Bir sonbahar gecesi, mürid uykusundan sıkıntıyla uyanır. O sırada başucunda oturmakta olan ustası sorar: - Bir kâbus mu gördün?
- Hayır!
- Kötü bir rüya mı gördün?
Yine "Hayır!" diye cevap verir genç mürid, gözleri yaşlı bir hâlde:
- Bilâkis çok güzel bir rüya gördüm.
- Peki o hâlde niçin bu kadar üzgünsün?
- Efendim, ben gerçekleşemeyecek denli güzel bir rüya gördüm!
Bu diyalog, Güney Koreli yönetmen Kim Ji-Woon'un, Türkçe'ye "Acı Tatlı Hayat" diye çevrilen "A Bittersweet Life" (2005) adlı filminin finaline iliştirilmiş bir Uzak-Doğu menkıbesi.

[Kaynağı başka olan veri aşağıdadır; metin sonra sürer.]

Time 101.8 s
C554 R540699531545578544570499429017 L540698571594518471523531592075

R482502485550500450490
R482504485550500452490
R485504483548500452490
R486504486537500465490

Usta'nın cevabı yok. Çünkü yönetmenin amacı bakımından, genç müridin inkisarına hikâyenin ancak bu kadarıyla bir gerekçe bulunmuş oluyor.
Ulaşılamayacak olanı arzulamak. Ulaşılamayacak olana doğru koşmak, kanatlanmak. Aşık olmak kısacası. Tutulamayacak olanı tutmaya çalışmak. Tutamamak. Sadece tutulmak. Ve dahî tutuklanmak. Bile isteye. Bile bile. Bedelini göze alarak. Seve seve.
Burada garipsenecek ne var?
Tutkunun özü, tutmaktan çok tutulmak değil mi zaten? Sürüklenmek. Çekilip alınmak. Kendinden.
Evet, öyle. Sadece mükâfatı değil, sermayesi de yüksek hazdır tutkunun. Saf haz. Bütünüyle. Yarar için, çıkar için değil, bilâkis, sadece tutkunun, tutku sahibi olmanın o kendine özgü yüksek hazzını yaşamak için...
Gerçekleşemeyecek bir rüya gördüğü için kişi mahzun mu olmalı?
Hayır! Hayali rüyada gerçekleşmiş ya, daha n'olsun?
Az şey midir bir idealin hayalini görmek, uyanıkken veya uykudayken?
Dış-dünyada gerçekleşsin veya gerçekleşmesin hayal sahibi olmak?...
Bir düş için. Bir düş olsun görebilmek için.. Ne olursa olsun 'düşmek' için. Bir cemre gibi. Toprağa. Denize. VE bir de bu ülkede hâlâ düş görebilenlerin düşüne; düşüne düşüne...
bu düşün adı, çoğu zaman; bir kadın/erkek ismidir. düşün rengi beyaz olur, pembe olur hiç farketmez.
para pulda hayal edilir ama, hiç bir eşyaya dayalı düş, bir insanın sıcaklığından gelen sihirli enerji kadar özlenmez, hayal edilmez.